Recently, however, Mrs. JPC took a trip out of town with her sisters and I was left for an entire weekend to cut loose and live the wild life. And boy, did I ever.
I suppose I should just put this out there – my idea of a wild weekend may be different from yours. I am a fairly introverted guy who has no trouble spending time alone. It would get old after awhile, but a weekend is not long enough for that to happen.
I can recall my actual (as opposed to temporary) bachelor days spending weekends in which I did not interact with one other human being between leaving work on Friday evening and reporting back on Monday morning. This did not happen often, but it was certainly not a calamity if it did.
With this in mind, I set out to live my weekend to the fullest. Now, as a long-time-married guy, my idea of living life to the fullest is kind of modest. Some would see the opportunity to go to a bar and pick up the first woman to show interest in an evening of who-knows-what. But that is not how I roll. Instead, I chose to pursue activities that my dear spouse would never choose to join.
So I started with knocking off work a little early and taking a trip to the junkyard. I have always loved going to junkyards. A junkyard is a kind of game in which I hunt for an elusive used car part that is in good shape. Winning is when I find it. I had recently bent an expensive aluminum rim by hitting a pothole. The easy way out would be to enter my credit card info for a really expensive new one.

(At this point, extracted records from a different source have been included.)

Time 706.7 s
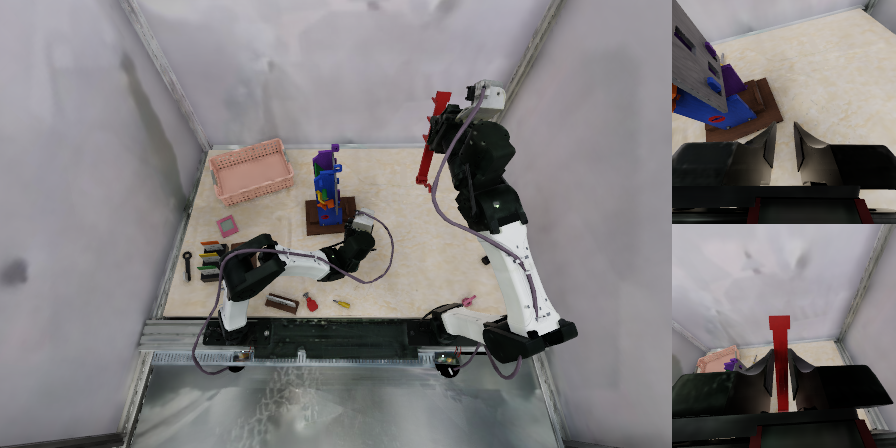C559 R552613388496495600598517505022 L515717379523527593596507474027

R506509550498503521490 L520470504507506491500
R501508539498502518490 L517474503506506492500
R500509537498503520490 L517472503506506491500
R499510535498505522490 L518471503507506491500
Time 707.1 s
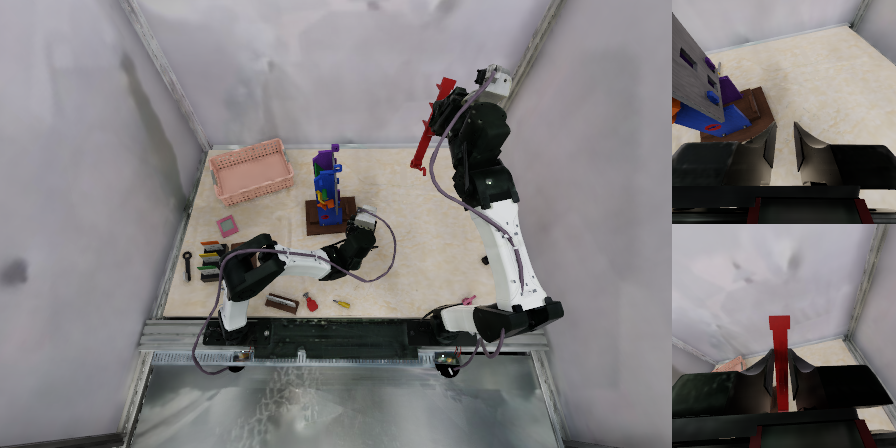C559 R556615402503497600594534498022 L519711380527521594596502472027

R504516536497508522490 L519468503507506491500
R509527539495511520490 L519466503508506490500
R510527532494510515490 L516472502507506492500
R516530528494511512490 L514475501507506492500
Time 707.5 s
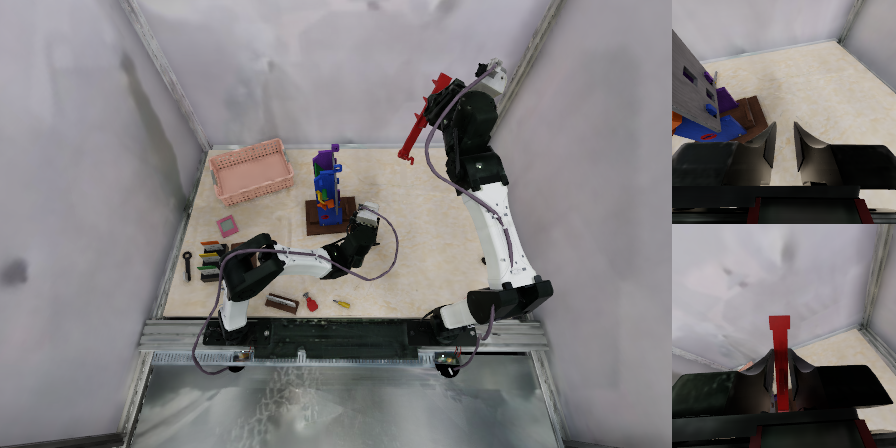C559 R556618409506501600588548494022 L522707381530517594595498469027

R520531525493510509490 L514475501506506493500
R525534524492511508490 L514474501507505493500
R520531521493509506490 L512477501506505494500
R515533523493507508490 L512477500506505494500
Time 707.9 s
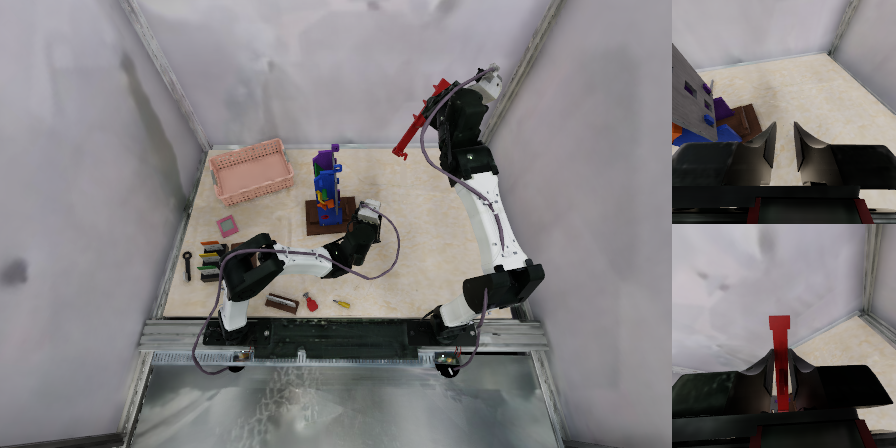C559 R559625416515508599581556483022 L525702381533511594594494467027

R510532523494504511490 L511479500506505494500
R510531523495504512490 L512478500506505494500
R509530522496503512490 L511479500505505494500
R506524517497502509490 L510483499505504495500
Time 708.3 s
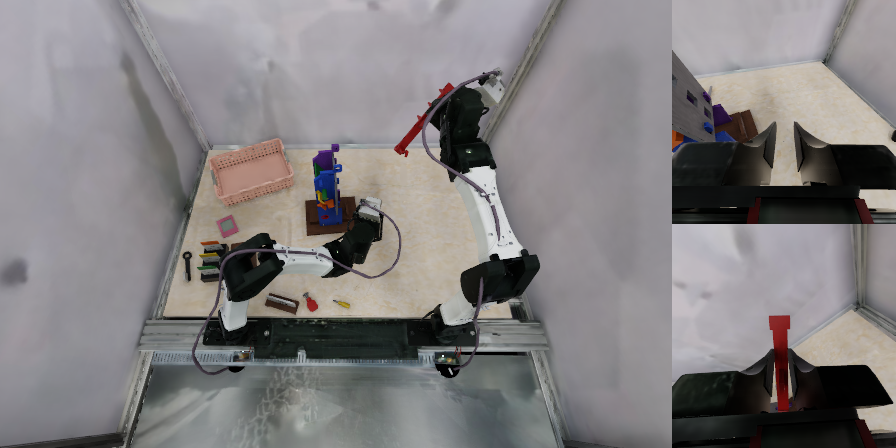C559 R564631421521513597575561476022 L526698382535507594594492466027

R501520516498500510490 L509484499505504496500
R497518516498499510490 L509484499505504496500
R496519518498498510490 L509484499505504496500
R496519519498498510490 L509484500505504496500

But that would not be fun. I got to my favorite U-Pull, found a wheel for my ride and brought it home. Score! Who has more fun than this?
A meatless Mexican-ish dinner from a drive-thru (sigh, Friday in Lent) and then the wild evening finished with watching Sean Connery in Thunderball. Yes, it was a 1965 James Bond movie. But I had been on kind of a 1965 immersion thing and Mrs. JPC is not a Bond fan. We have an arrangement on movies – She does not expect me to watch Christmas movies on the Hallmark Channel and I do not expect her to watch James Bond flicks. It works for us.

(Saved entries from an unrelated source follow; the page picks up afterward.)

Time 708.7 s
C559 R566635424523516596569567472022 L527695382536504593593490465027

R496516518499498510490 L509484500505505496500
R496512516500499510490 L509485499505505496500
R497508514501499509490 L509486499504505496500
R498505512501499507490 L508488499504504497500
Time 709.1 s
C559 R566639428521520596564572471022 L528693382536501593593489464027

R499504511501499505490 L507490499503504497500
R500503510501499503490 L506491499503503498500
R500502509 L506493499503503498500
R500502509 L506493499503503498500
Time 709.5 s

Saturday started with some extended reading time. And then I felt a strange urge to do some cleaning. I settled on the appropriate area and set to work. I love accomplishment, and got a good dose of endorphins flowing once I finished what I set out to do.
I had actually planned ahead for one activity, which was meeting some young friends for lunch. We get together occasionally for a meal and a visit. I enjoy it because I am still actually 25 years old and enjoy spending time with others around my age. OK, millennials are not actually my age. I realize that I am slightly older than 25, but work with me here.
They . . . well I am not sure what they get out of our lunches. I guess they get lunch. And sage advice? To bask in the glow of my fabulous personality? Whatever it is, we easily fill an hour and a half and resolve to do it again some time.
Then it was back home again for some writing time at the computer. Did you know that 1970 was the last year for the Ford XL? Did you even know what a Ford XL was? And no, it was not a bottom-rung pickup with no air or radio.
I took a writing break to get to 5 pm Mass and followed that up by a carryout from my favorite Chinese place. And eating it while watching the original 1974 version of Gone In Sixty Seconds via one of the streaming services. How. Cool. Was. This?
The only problem I had was when someone broke into my house early Sunday morning and stole an hour from my night of slumber. I have groused about Daylight Savings Time previously in this space, and my low opinion of it has not improved. So let’s just leave that one there.
Sunday involved driving an hour to share another meal with someone, but this involved brunch in a nursing home. My sister and I joined our Mom for the monthly family brunch the place hosts. She is not eating much these days so they might as well host an afternoon of family bowling or family trivia and Mom would participate just as much. Oh well, its about presence, right?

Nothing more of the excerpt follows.